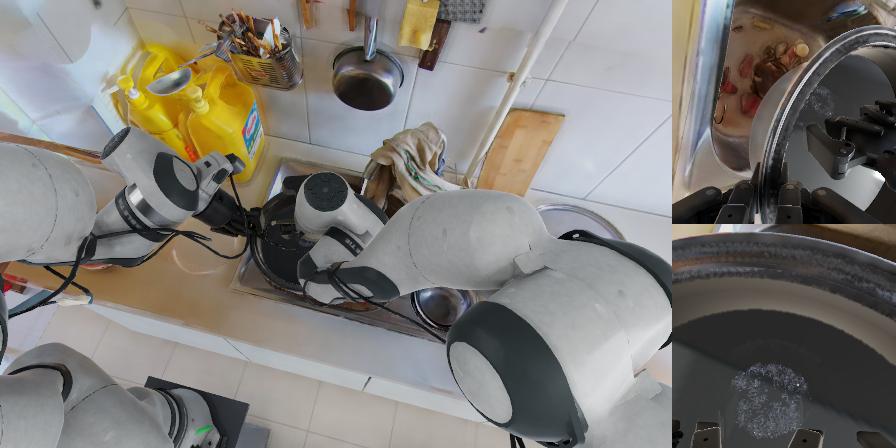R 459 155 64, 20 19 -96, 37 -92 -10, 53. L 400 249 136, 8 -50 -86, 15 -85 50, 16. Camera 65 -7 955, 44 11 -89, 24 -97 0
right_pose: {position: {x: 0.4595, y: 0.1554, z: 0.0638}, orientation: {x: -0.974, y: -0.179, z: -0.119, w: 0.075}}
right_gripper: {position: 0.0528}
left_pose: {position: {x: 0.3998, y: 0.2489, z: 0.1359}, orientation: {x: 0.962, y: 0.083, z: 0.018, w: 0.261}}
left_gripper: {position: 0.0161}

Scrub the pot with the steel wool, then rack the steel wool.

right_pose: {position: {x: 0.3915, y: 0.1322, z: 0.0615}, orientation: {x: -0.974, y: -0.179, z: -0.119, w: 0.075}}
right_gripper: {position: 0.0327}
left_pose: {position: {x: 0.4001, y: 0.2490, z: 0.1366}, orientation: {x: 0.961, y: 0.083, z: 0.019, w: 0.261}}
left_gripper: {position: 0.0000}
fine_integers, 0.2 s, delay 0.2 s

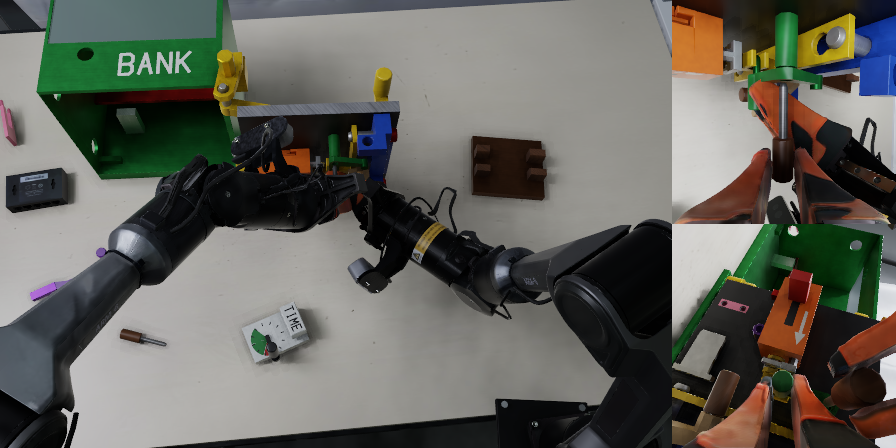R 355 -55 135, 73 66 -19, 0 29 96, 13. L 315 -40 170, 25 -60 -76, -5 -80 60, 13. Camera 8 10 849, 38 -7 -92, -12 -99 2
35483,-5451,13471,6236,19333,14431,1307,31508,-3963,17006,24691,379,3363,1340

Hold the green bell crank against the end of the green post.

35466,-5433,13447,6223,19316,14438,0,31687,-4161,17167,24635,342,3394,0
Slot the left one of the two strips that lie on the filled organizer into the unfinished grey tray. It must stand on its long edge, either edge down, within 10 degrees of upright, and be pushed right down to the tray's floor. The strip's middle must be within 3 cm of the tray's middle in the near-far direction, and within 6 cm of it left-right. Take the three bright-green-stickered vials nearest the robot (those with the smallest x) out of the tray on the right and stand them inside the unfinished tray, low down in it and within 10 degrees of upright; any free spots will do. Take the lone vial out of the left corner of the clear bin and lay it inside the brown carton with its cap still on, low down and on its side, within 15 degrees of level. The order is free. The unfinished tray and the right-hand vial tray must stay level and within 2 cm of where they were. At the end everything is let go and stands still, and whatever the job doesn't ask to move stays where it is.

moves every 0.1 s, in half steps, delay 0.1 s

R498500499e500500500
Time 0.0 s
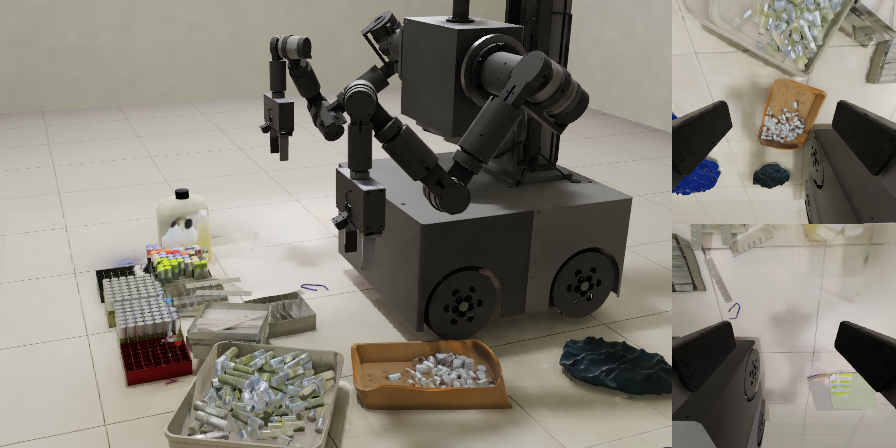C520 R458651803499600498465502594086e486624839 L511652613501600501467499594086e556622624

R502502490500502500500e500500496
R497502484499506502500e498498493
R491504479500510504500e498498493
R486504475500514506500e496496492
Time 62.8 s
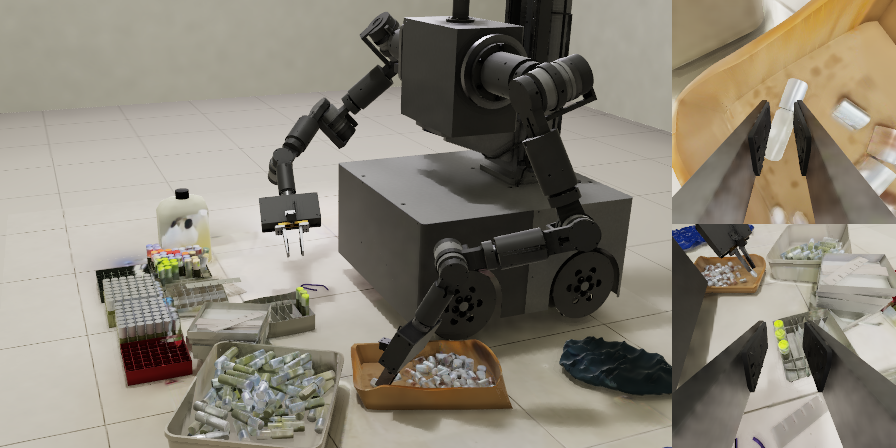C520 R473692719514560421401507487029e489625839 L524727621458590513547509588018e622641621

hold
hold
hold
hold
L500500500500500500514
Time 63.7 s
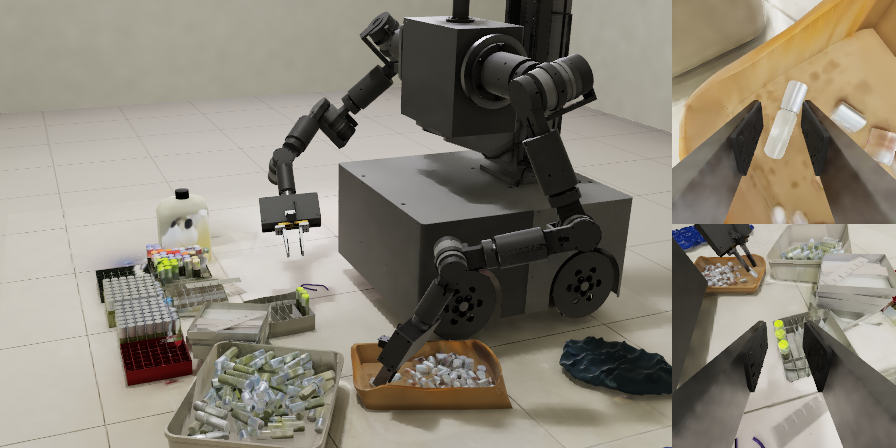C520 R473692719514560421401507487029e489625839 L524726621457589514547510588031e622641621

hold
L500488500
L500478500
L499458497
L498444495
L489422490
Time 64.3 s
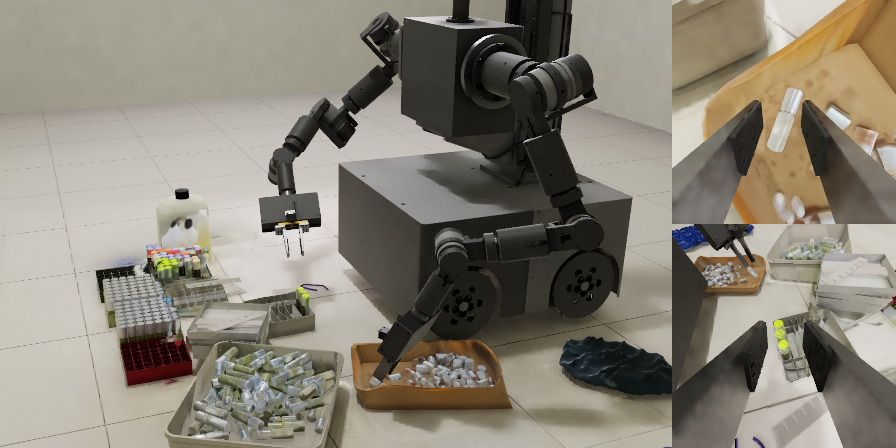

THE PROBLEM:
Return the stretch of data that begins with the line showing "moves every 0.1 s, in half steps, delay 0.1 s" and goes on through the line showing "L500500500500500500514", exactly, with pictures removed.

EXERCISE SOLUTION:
moves every 0.1 s, in half steps, delay 0.1 s

R498500499e500500500
Time 0.0 s
C520 R458651803499600498465502594086e486624839 L511652613501600501467499594086e556622624

R502502490500502500500e500500496
R497502484499506502500e498498493
R491504479500510504500e498498493
R486504475500514506500e496496492
Time 62.8 s
C520 R473692719514560421401507487029e489625839 L524727621458590513547509588018e622641621

hold
hold
hold
hold
L500500500500500500514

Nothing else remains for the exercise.